- Born: January 23, 1948 (age 78) Kagoshima, Japan
- Education: University of Tokyo
- Known for: KEGG
- Awards: ISCB Fellow (2013)
- Scientific career
- Fields: Bioinformatics; Computational biology;
- Workplaces: Kyoto University; University of Tokyo;
- Thesis: (1976)
- Website: www.kanehisa.jp/en/kanehisa.html

= Minoru Kanehisa =

Japanese bioinformatician (born 1948)

Minoru Kanehisa (金久 實) (born January 23, 1948) is a Japanese bioinformatician. He is a project professor at Kyoto University, technical director of Pathway Solutions Inc and president of NPO Bioinformatics Japan. He is one of Japan's most recognized and respected bioinformatics experts and is known for developing the KEGG bioinformatics database.

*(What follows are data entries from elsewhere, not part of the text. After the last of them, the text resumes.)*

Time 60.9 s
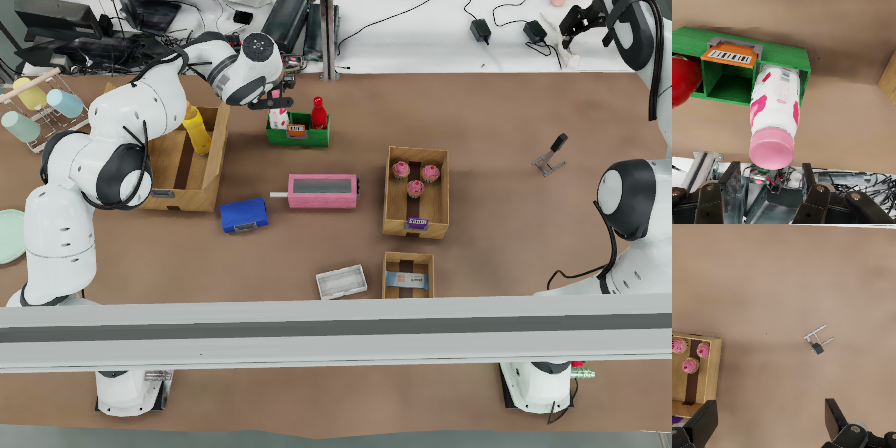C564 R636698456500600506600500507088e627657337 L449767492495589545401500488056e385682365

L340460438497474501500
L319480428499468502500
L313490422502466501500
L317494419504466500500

In 2018 he was listed on a list of Clarivate Citation Laureates for the Nobel Prize in Physiology or Medicine for "contributions to bioinformatics, specifically for his development of the Kyoto Encyclopedia of Genes and Genomes (KEGG)".

==Career==
Kanehisa studied at the University of Tokyo, gaining his Doctor of Science degree in physics in 1976. Following postdoctoral studies at Johns Hopkins School of Medicine and Los Alamos National Laboratory, he became a staff scientist at Los Alamos in 1981. While at Los Alamos, he was one of the developers of the GenBank database of all publicly available nucleotide sequences and their protein translations. Kanehisa joined Kyoto University as an associate professor in 1985, becoming a professor in 1987.

In 1995, Kanehisa started the KEGG (Kyoto Encyclopedia of Genes and Genomes) database project. Foreseeing the need for a computerized resource that can be used for biological interpretation of genome sequence data, he started developing the KEGG PATHWAY database. It is a collection of manually drawn KEGG pathway maps representing experimental knowledge on metabolism and various other functions of the cell and the organism. Each pathway map contains a network of molecular interactions and reactions and is designed to link genes in the genome to gene products (mostly proteins) in the pathway. This has enabled the analysis called KEGG pathway mapping, whereby the gene content in the genome is compared with the KEGG PATHWAY database to examine which pathways and associated functions are likely to be encoded in the genome.

==Awards and honors==
In 1999, Kanehisa was elected the first president of the Japanese Society for Bioinformatics. He was elected as a Fellow of the International Society for Computational Biology in 2013.